Vague Visages’ Our Lady of the Chinese Shop review contains minor spoilers. Ery Claver’s 2022 movie stars Cláudia Púcuta, David Caracol and Willi Ribeiro. Check out the VV home page for more film reviews, along with cast/character summaries, streaming guides and complete soundtrack song listings.
A meditation on the temptations of leisure, Our Lady of the Chinese Shop announces a major filmmaking talent in Ery Claver. The Angolan writer-director excels first and foremost with his unique script, which is philosophically complex and tinged with dark romanticism. When a Chinese immigrant showcases a plastic religious doll of the Virgin Mary in Angola’s capital city of Luanda, the object influences the lives of numerous locals. Claver — who normally works as a cinematographer — uses practical sound effects, such as dripping rain, to underline a sense of moral decay. When paired with long takes, the score produces a slow cinema feel that may or may not resonate with anxious viewers.

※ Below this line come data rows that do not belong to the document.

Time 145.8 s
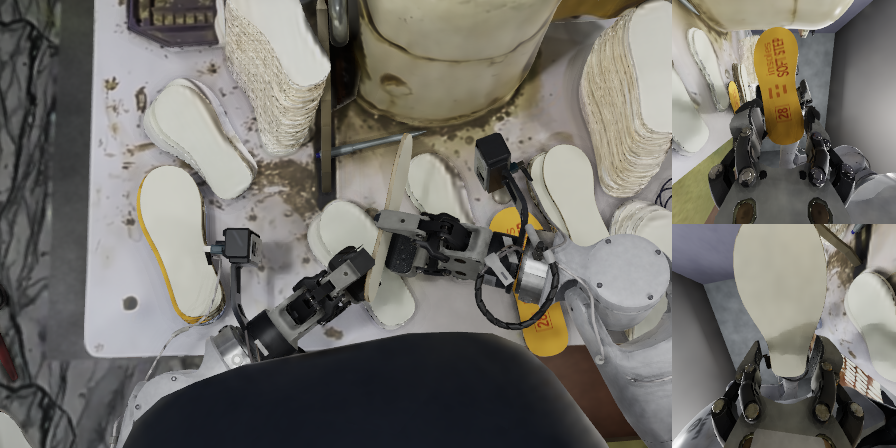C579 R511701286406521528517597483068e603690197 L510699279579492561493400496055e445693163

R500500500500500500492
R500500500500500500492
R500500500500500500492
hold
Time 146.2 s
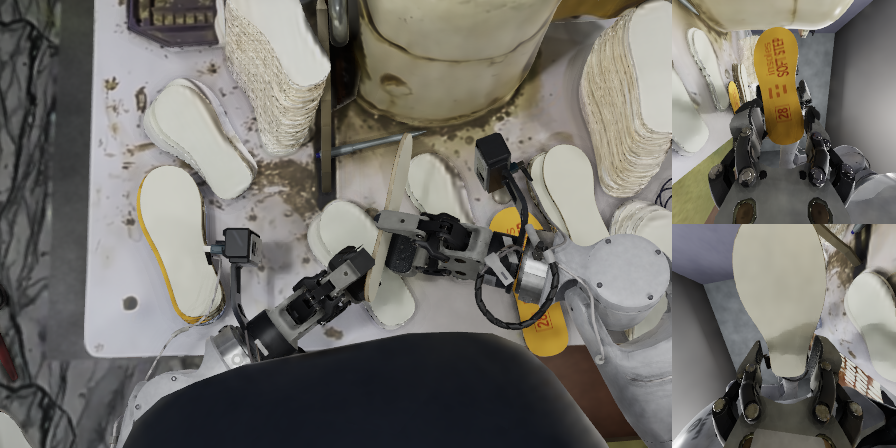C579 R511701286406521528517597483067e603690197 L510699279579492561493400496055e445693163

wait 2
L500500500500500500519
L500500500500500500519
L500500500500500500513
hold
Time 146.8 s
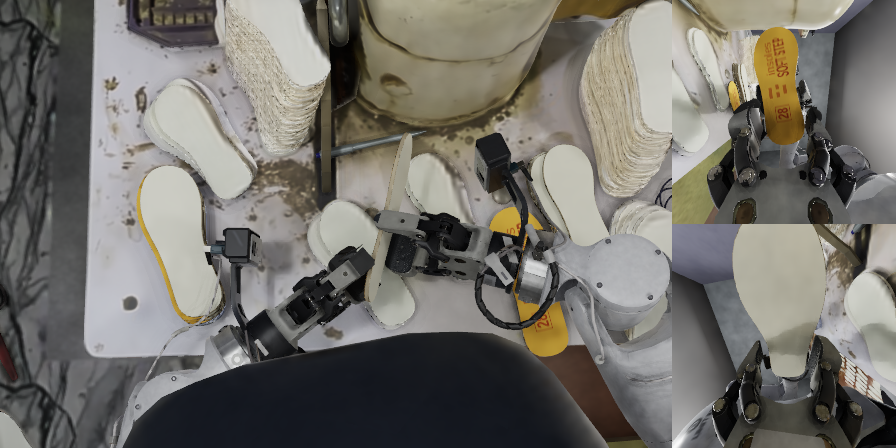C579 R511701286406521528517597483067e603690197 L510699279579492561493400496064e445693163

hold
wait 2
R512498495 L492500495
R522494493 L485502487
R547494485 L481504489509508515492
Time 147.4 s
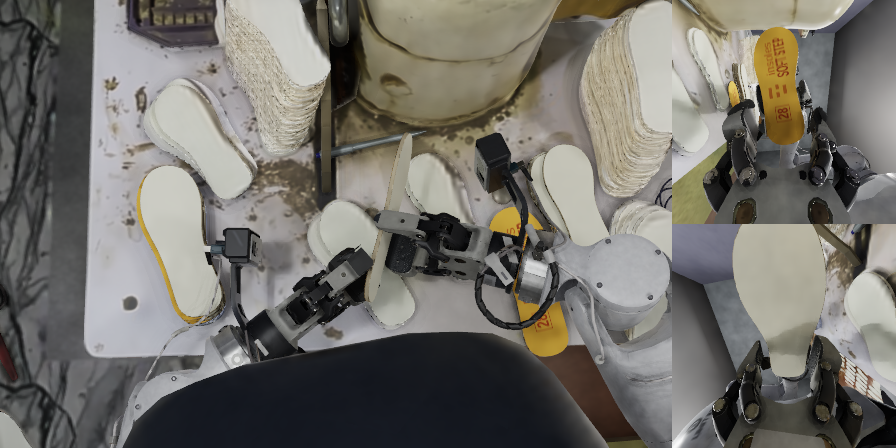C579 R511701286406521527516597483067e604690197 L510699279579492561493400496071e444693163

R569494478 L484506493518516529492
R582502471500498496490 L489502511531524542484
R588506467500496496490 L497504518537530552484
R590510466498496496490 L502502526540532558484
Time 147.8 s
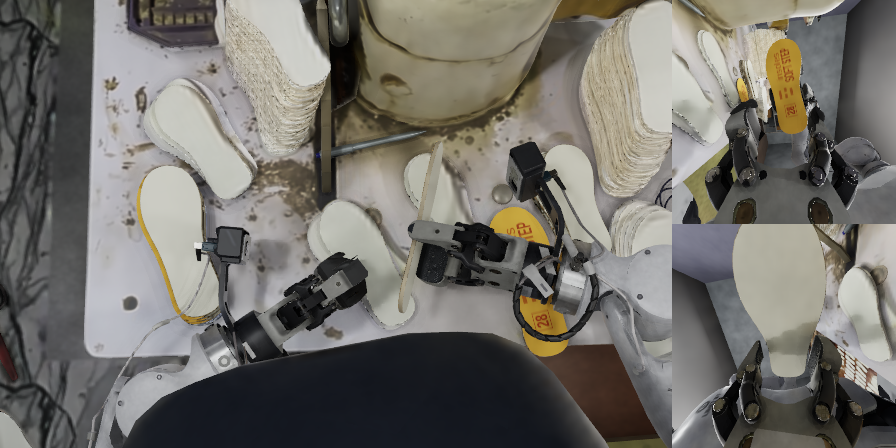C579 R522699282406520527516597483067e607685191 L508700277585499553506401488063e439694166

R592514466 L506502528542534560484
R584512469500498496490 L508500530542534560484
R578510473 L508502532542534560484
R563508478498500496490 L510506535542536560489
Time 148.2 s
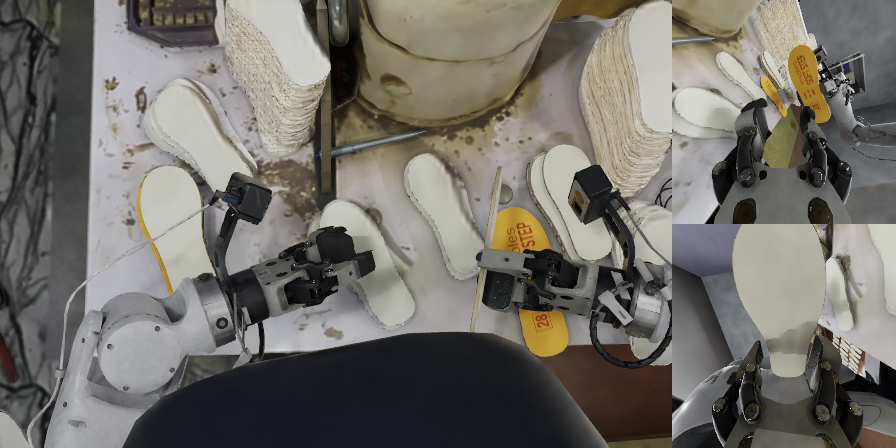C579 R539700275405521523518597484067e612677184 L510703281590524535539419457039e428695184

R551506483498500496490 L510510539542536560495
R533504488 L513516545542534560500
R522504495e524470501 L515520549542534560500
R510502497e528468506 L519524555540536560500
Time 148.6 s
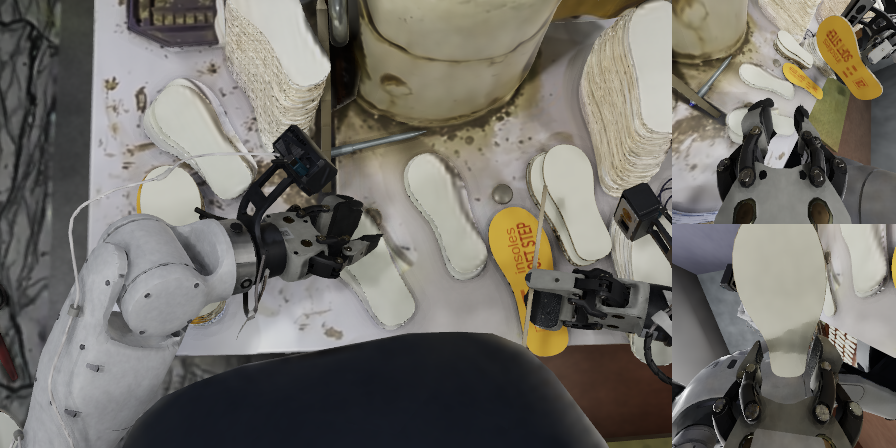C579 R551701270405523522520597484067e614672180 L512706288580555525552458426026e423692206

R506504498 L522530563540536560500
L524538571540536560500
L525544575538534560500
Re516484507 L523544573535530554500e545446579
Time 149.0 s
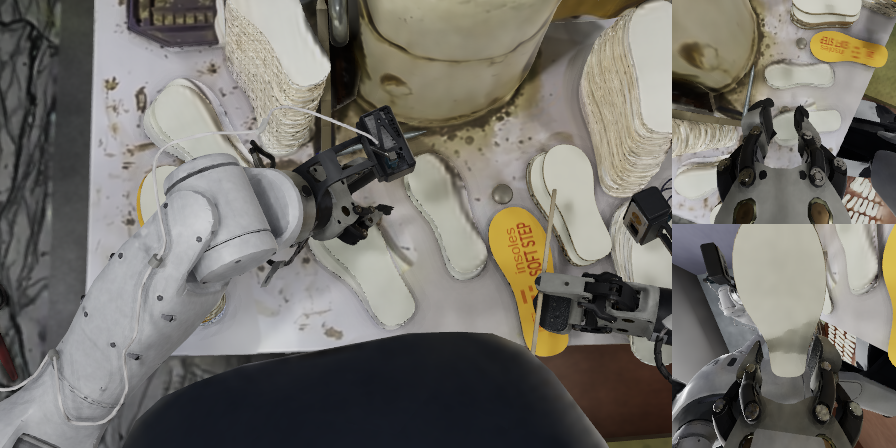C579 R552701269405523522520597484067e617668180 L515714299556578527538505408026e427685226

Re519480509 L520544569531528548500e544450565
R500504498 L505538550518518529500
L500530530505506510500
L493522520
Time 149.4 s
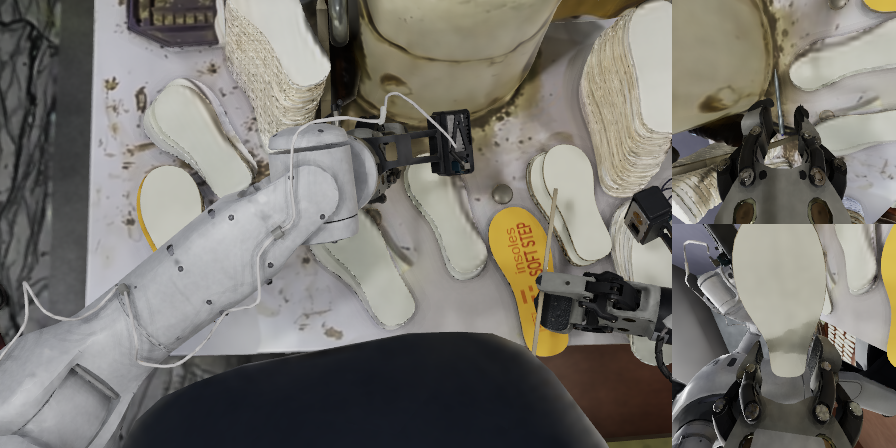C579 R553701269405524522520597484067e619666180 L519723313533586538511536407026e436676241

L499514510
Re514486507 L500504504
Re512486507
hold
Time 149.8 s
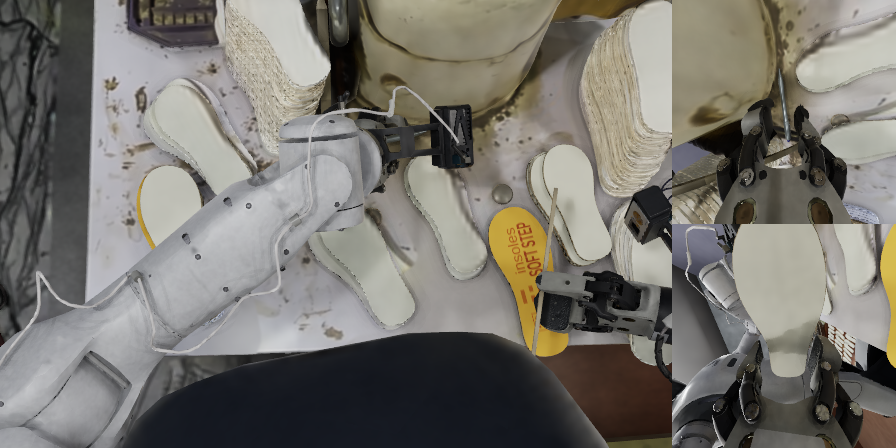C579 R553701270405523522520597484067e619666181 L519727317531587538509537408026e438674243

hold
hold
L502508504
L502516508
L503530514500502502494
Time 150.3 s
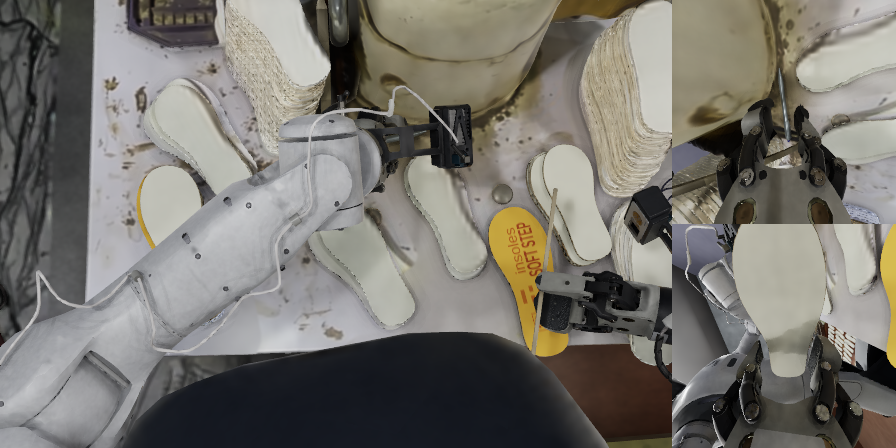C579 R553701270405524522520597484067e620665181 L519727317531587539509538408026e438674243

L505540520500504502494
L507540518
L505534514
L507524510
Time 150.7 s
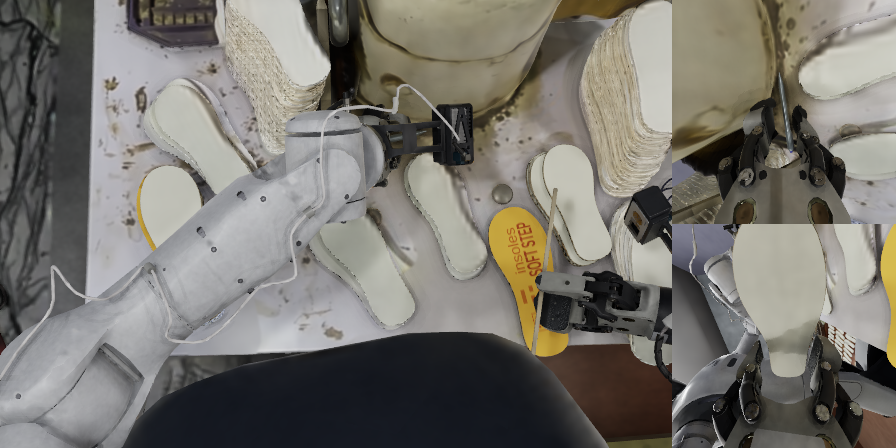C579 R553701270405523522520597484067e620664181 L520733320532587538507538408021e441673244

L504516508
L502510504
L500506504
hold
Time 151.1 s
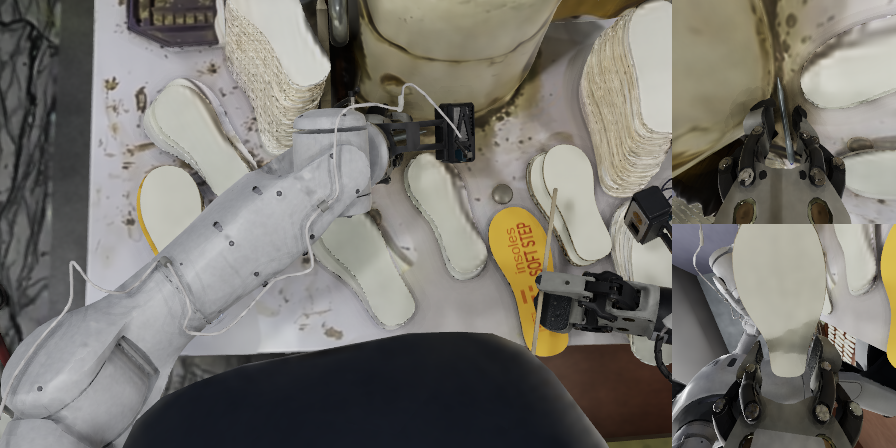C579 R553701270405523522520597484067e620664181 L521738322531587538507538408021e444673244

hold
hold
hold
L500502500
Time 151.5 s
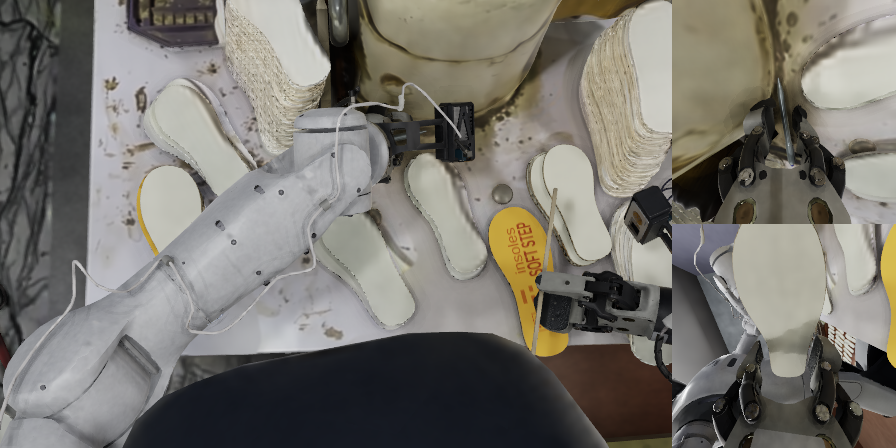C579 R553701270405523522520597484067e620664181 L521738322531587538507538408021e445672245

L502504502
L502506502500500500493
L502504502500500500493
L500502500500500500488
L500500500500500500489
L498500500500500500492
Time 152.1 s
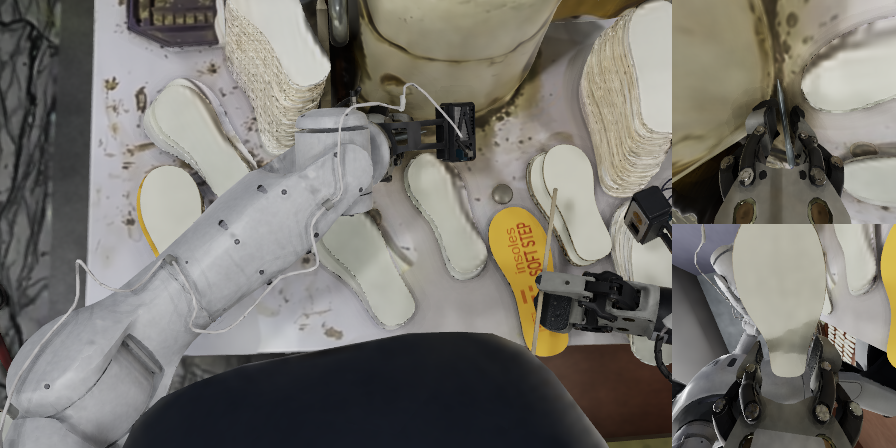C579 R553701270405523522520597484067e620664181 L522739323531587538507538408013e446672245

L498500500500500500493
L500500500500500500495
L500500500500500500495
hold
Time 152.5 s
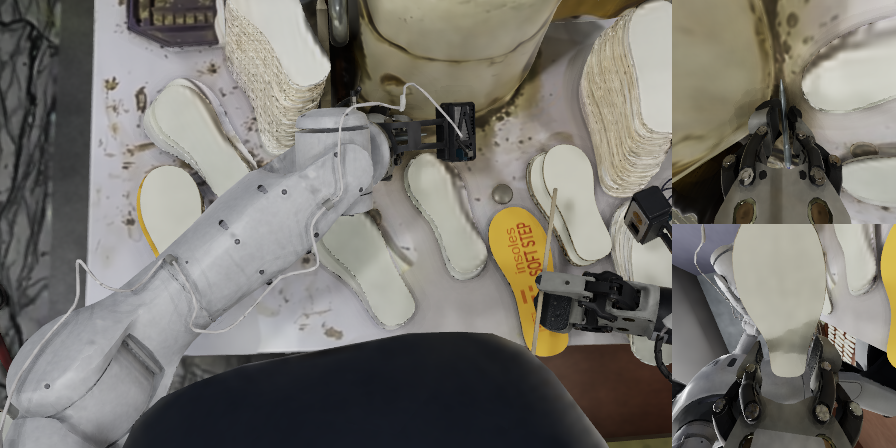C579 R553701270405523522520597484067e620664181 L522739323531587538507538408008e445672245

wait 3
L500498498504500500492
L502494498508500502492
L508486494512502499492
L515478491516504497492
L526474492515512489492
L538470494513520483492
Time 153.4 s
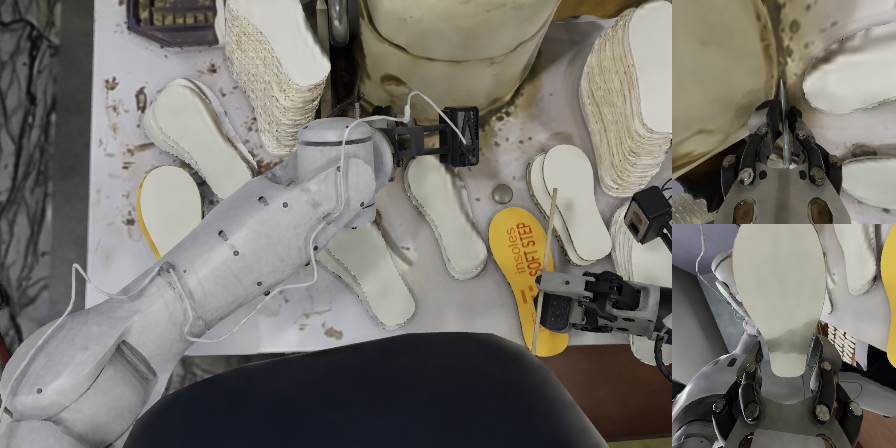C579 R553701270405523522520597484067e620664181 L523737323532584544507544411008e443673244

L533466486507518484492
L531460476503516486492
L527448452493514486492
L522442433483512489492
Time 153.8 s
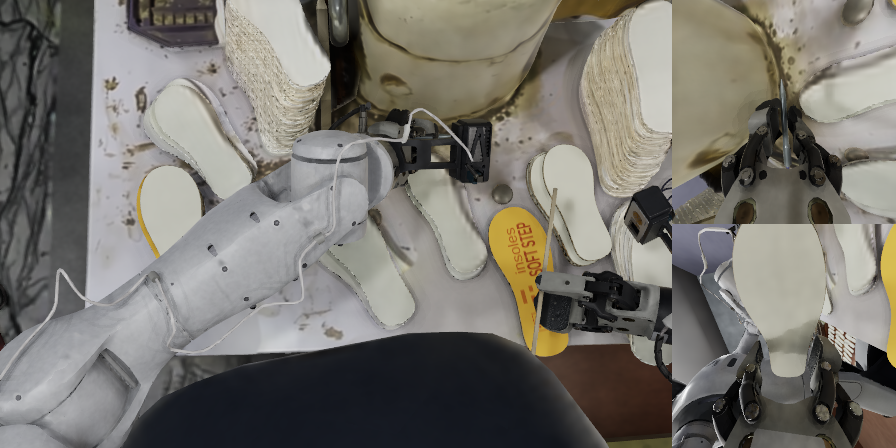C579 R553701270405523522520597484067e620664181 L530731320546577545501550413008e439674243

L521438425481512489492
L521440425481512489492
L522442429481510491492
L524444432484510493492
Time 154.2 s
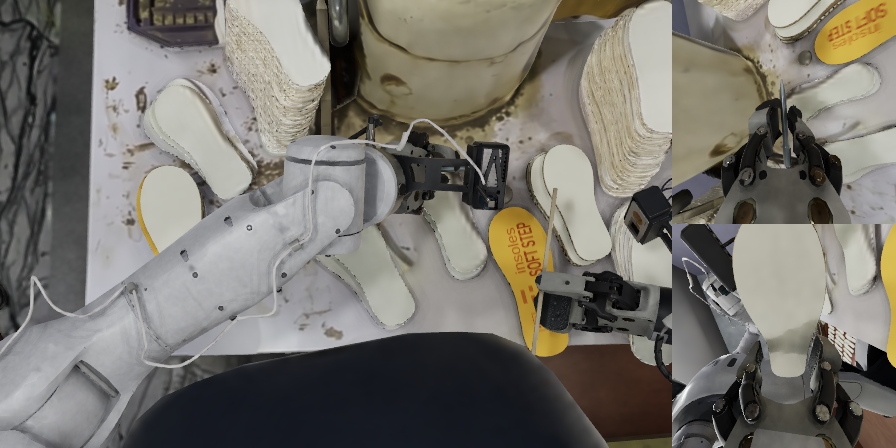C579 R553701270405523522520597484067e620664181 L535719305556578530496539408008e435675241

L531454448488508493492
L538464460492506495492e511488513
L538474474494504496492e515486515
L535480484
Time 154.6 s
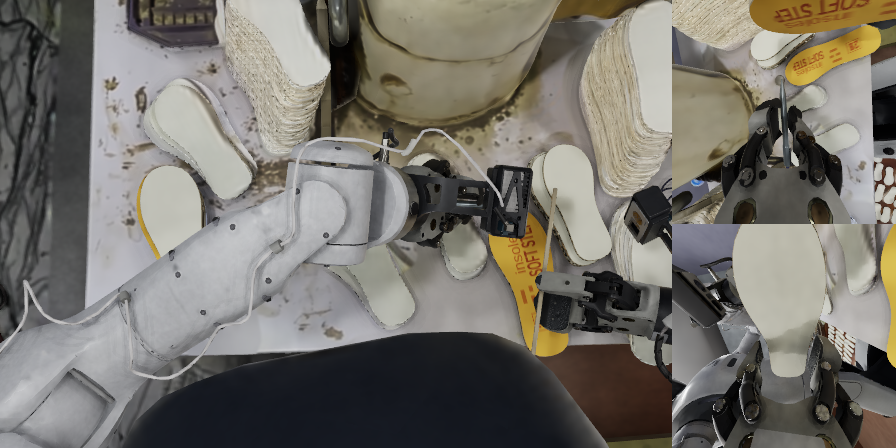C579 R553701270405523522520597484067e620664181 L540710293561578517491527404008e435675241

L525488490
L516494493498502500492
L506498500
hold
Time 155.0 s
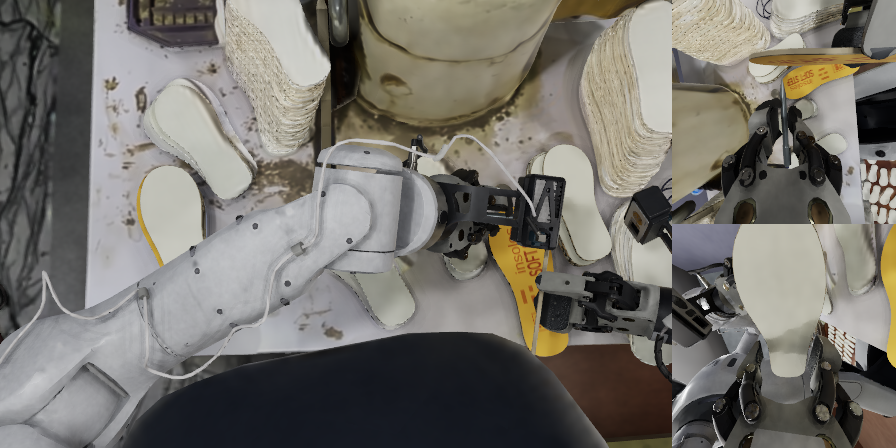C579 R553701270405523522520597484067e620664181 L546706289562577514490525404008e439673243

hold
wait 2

Our Lady of the Chinese Shop is a helluva directorial debut. Claver leans lightly on familiar horror techniques: a throbbing score to foreshadow danger, soft focus framing and visuals of Mother Nature at her angriest. Storywise, Claver keeps it clean by observing three protagonists who navigate the city while looking after their best interests. Cláudia Púcuta stands out with her stoic performance as Domingas, a woman who holds a Viola Davis-like stare as she thinks about the death of a child. As the narrator, Meili Li speaks with a scathing and amused tone while communicating to viewers that “everyone is out of tune.” Evocative phrasing such as “like rushing ants” and “a red moon rush” lend the film a novelistic quality, almost like the narrator anticipates a reckoning for the focal community members, some of whom envision violence and revenge.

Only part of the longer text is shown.